Sobre o símbolo da maçã:
 “(...) the apple is the symbol of life. Because of the first thing that Satan gave an apple to Eve so all of us could come out, come to this earth to start living. So it comes from their life. But these ideas are fiction. (is the apple) A bad thing? Of course it is a good thing. I said it. It was the first thing that caused all of us to come to this world, to start living. So how can it be bad? If it is bad, it means all of this world is bad. And the last shot when the mother comes out. I thought, maybe you think when the father and the children are all out [of the house], you think it’s the end of the film but it is not. Because there is somebody who is still important [that needs to] come out: the mother. At the end, this boy [who teases the mother with an apple] is at the same time a symbol of Satan and God together. He is provoking [the mother] to have this apple. But at the end, he is the person, the same as God, who put the apple, put the life, in the hand of the mother. So, at the same time, [he is] Satan and God. Provoking, but [ultimately] putting the apple."

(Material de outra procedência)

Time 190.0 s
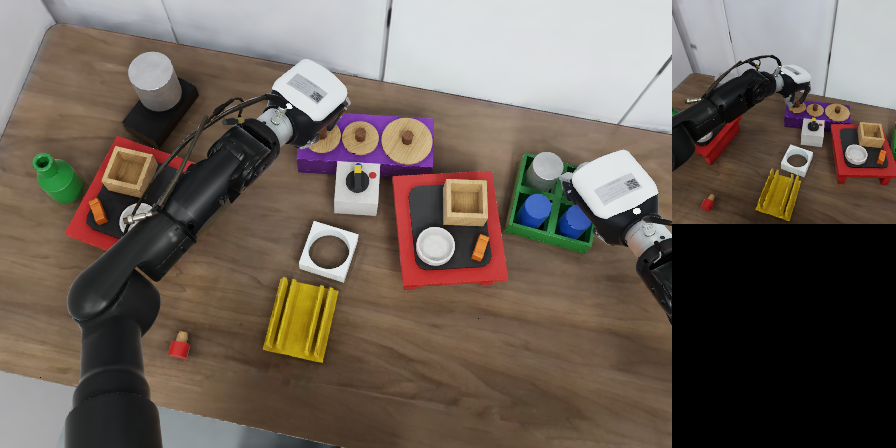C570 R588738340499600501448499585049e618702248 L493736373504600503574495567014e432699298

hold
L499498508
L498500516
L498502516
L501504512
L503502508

🎥 Céline e Julie Vão de Barco (Céline et Julie vont en bateau: Phantom Ladies Over Paris)    (1974 - by Jacques Rivette) ⭐⭐⭐
Como resistir a esse poster?!
Jornada de mais de três horas de duração que começou sem que eu entendesse porcaria alguma do que estava acontecendo, mas que tornou-se cada vez mais interessante. Nos meus devaneios, encarei como um mashup entre David Lynch - Mulholland Drive talvez - e o livro do Bioy Casares, A Invenção de Morel. Surpreendente mesmo. Esta resenha no Letterboxd - link aqui - ampliou bem o escopo do filme pra mim. Trechos dela:
A meeting of two women who've only lived their lives through the fantasies of men. (...) The safe space first appears as a collection of dolls, toys, and books of silly phrases meant for childish belief. But these women transforms them into instruments of magical power—broken candies the secret to sliding into a reality just a cab ride away. (...) Only as each other can they break out of the fantasies of other men and become their own adventure. 
They succumb again and again to seeing the same dull narrative play out in its most banal fashion: forbidden love sets the stage for the death of a young girl—we've seen it all before, haven't we? The stale language, over-emphasized pauses, and drab set dressing reveal itself finally as a ghastly relic of the past. So let the women provide their commentary, turn from side characters into detectives, and heck, tango on through the story and make their own ending. 
Insisto, porém, que três horas é demais da conta, Monsieur Rivette.
(Gif: eu que fiz®)
🎥 Asas do Desejo (Wings of Desire) (1987 - by Wim Wenders) ⭐⭐⭐½
   
Name the men, women and children
who will look for me
me, their storyteller
their cantor, their spokesman.

Because they need me
more than anything in the world.

We have embarked.

A temática/figura do Storyteller foi particularmente favorita (os anjos sabem o quanto preciso do Contador de Histórias na minha vida). E gostei bastante da ideia que permeia a conclusão final - gif esquerda ( = eu que fiz®).